An object of the grating of the present invention is to have a minimum contrast ratio Cmin of 300 and a maximum of transmission efficiency for TM polarization. Fig. 4 shows transmission efficiency η of TE polarization depending on the wavelength λ of light incident on the grating according to the present invention. Fig. 5 shows transmission efficiency η of TM polarization depending on the wavelength λ of light incident on the grating according to the present invention. The minimum efficiency ηmj,, is 81.2%, the average efficiency ηavg is 84.5% and the maximum efficiency ηmax is 89.2%. These figures are comparable with the results of a pure binary grating having a grating period d of 70 nm. Fig. 6 shows the contrast C depending on the wavelength of light incident on the grating according to the present invention. For a wavelength λ of 400 nm on the incident light, the contrast C is approximately 363, which is well above the required minimum contrast ratio Cmin of 300.
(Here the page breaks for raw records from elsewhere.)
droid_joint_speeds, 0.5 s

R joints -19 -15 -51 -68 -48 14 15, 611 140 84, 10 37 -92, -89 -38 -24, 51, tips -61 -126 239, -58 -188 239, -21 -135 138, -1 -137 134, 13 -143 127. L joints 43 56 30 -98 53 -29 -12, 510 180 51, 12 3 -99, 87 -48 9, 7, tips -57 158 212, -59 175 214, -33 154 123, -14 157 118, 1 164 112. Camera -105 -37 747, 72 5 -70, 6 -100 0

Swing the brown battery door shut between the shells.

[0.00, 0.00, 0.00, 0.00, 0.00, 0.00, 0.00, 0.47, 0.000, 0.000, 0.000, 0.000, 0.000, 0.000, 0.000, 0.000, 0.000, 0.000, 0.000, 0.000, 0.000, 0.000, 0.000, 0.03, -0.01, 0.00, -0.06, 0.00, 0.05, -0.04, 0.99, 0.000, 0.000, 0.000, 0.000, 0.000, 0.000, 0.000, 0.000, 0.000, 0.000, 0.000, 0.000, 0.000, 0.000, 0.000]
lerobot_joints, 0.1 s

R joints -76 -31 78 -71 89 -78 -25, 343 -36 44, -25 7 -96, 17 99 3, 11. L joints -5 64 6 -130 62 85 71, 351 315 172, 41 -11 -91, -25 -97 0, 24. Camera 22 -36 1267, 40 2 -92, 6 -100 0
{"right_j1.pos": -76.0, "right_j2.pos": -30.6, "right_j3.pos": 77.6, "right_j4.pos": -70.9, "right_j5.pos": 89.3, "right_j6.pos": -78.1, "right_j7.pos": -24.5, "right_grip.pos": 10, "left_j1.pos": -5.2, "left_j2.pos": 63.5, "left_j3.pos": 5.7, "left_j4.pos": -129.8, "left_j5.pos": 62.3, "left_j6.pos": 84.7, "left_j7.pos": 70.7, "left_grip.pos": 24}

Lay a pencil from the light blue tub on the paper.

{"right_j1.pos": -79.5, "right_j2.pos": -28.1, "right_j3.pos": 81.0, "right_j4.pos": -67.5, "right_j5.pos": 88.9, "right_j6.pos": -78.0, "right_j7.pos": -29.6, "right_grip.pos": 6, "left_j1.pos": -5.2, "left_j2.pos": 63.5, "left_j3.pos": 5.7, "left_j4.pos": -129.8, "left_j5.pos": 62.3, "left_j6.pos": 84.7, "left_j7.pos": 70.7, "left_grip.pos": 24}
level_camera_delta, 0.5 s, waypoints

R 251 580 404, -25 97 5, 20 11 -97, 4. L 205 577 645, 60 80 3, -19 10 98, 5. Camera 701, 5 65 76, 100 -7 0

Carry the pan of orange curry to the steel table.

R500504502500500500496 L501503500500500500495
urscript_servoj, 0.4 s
Fig. 7 shows an example of a projection display system 10 for projection image information. For example, data images or video images. The projection display system comprises a light source 11 for generating a light beam, a reflector 12 and the new polarizing device 13. Furthermore the projection display system 10 comprises a reflective liquid crystal display panel 14 for modulation the polarization direction of the transmitted light beam with the image information. An example of a reflective liquid crystal display is a liquid crystal on silicon (LCOS) device. Furthermore, the projection display system comprises projection optics 15 for projection the modulated light beam and a screen 16. In operation, the light source 11 generates a light beam and the reflector 12 directs the generated light beam 17 to the polarizing device 13. The polarizing device reflects a first linearly polarized light beam having a first polarization direction and transmits a second linearly polarized light beam 18,
having a second polarization direction perpendicular to the first polarization direction, to the LCOS device 14. The operation of the LCOS device is well known to the skilled person. The LCOS device 14 modulates the direction of polarization of the incident light beam and reflects the light beam towards the projection optics 15 via the polarizing device 13. The polarizing device 13 reflects only the component of reflected light beam 19 with the first polarization direction and thus converts the polarization modulation in an amplitude modulation of the light beam. The projection optics projects the modulated light beam 19 on the screen 16.
Even though the invention has been described with reference to specific exemplifying embodiments thereof, many different alterations, modifications and the like will become apparent for those skilled in the art. The described embodiments are therefore not intended to limit the scope of the invention, as defined by the appended claims.